L'Explication Prémisse
Cet article dit qu’une personne qui doit de l’argent (le débiteur) peut être libérée de sa dette en payant non pas forcément le créancier d’origine, mais l’acheteur de la créance (le cessionnaire) : il suffit de rembourser au cessionnaire le prix réel qu’il a payé pour racheter la créance, ainsi que les frais et coûts raisonnables qu’il a engagés, et d’ajouter les intérêts courus à partir du jour où le cessionnaire a effectivement payé ce prix. En contrepartie, le cessionnaire doit remettre une quittance qui libère le débiteur.
Exemple concret : Pauline devait 1 000 € à Bernard. Bernard vend sa créance à Claire qui paie 800 € pour l’achat. Si Pauline veut être quittée, elle peut payer 800 € à Claire (plus les frais raisonnables et les intérêts depuis la date où Claire a payé Bernard). Une fois ce remboursement effectué et matérialisé par une quittance de Claire, Pauline n’a plus d’obligation envers la dette vendue.

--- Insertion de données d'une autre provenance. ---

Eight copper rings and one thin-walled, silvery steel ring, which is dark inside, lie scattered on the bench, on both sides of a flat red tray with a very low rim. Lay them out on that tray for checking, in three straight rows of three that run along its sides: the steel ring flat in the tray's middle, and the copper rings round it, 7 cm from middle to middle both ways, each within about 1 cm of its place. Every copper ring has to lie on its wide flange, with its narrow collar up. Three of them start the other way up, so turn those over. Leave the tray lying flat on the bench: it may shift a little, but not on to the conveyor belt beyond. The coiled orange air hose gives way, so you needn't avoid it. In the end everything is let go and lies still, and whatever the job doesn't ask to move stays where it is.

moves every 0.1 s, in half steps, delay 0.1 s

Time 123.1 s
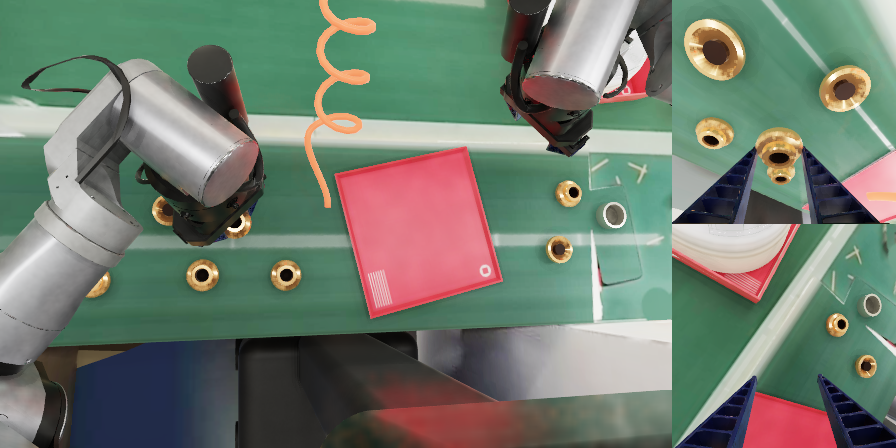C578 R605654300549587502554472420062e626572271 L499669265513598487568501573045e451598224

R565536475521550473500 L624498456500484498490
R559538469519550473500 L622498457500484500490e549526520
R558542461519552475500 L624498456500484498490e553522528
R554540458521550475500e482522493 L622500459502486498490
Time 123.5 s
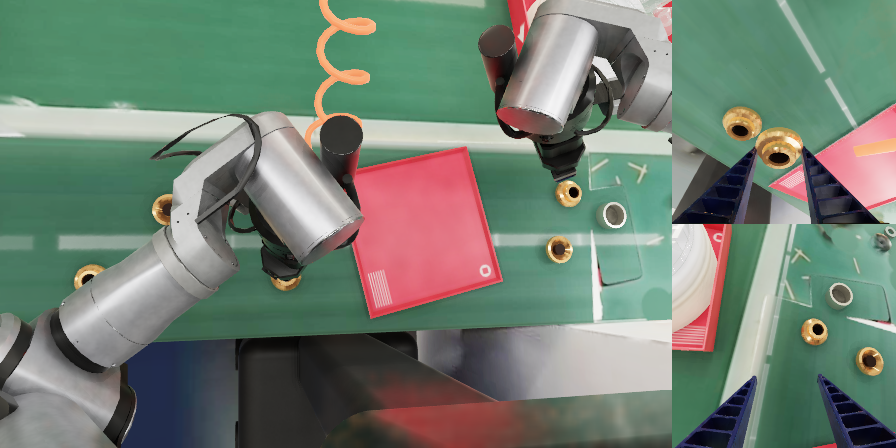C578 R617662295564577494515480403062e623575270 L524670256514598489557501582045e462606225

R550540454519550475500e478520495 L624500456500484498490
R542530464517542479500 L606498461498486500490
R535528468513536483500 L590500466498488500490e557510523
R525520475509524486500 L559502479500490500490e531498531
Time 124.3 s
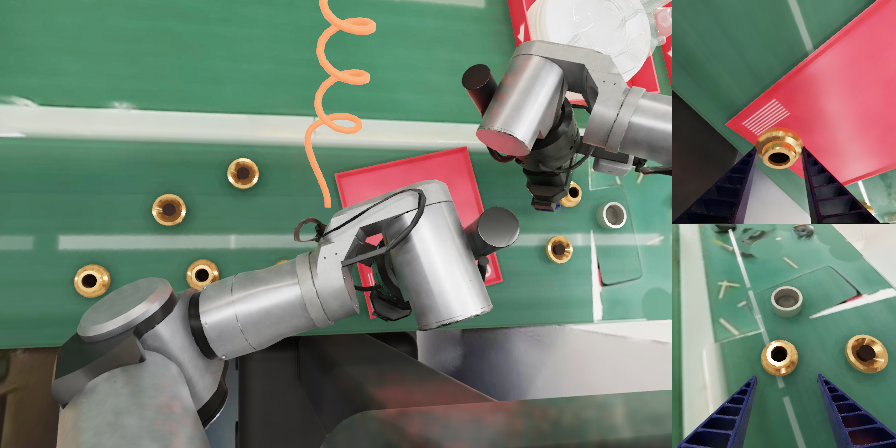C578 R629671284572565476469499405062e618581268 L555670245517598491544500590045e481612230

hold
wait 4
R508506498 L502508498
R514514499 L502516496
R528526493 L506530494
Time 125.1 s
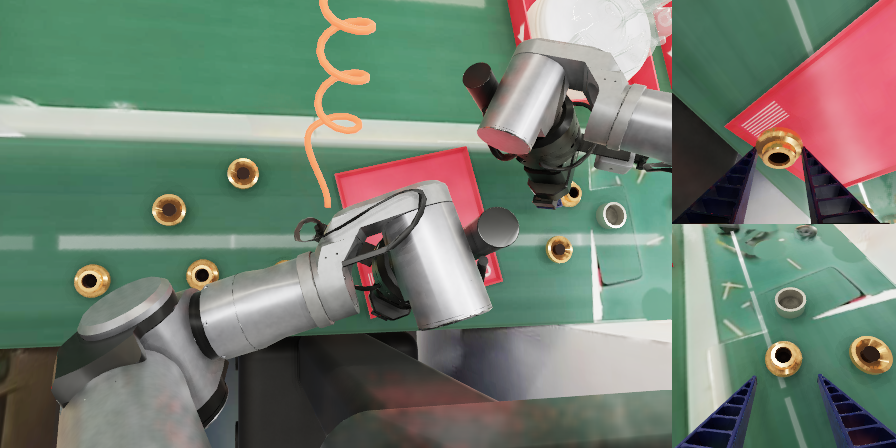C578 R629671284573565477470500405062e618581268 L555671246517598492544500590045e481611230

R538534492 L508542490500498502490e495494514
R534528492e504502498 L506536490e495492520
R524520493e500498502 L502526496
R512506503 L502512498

- Le débiteur peut être libéré en payant le cessionnaire (l’acheteur de la créance).
- Il faut rembourser le « prix réel de la cession » (la somme que le cessionnaire a effectivement payée pour racheter la créance).

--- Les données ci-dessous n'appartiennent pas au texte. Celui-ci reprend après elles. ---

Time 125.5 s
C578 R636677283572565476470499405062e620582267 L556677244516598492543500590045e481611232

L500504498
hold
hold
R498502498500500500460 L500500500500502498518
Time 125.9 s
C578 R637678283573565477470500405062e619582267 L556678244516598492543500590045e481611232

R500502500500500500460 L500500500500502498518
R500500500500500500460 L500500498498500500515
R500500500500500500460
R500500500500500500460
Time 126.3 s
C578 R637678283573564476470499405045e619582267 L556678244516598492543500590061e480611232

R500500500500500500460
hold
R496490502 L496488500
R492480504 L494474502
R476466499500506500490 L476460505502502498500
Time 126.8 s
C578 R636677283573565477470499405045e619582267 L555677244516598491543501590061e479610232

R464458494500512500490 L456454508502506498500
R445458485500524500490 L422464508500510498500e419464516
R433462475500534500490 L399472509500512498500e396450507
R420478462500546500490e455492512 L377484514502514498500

- S’y ajoutent les « frais et loyaux coûts » : frais raisonnables engagés par le cessionnaire liés à l’opération.
- Des intérêts sont dus à compter du jour où le cessionnaire a payé le prix de la cession.
- La remise d’une quittance par le cessionnaire est nécessaire pour prouver la libération du débiteur et éviter la double imputation.
- Il est prudent pour le débiteur de vérifier le montant réel payé par le cessionnaire et d’exiger une preuve avant de payer, afin de ne pas payer indûment.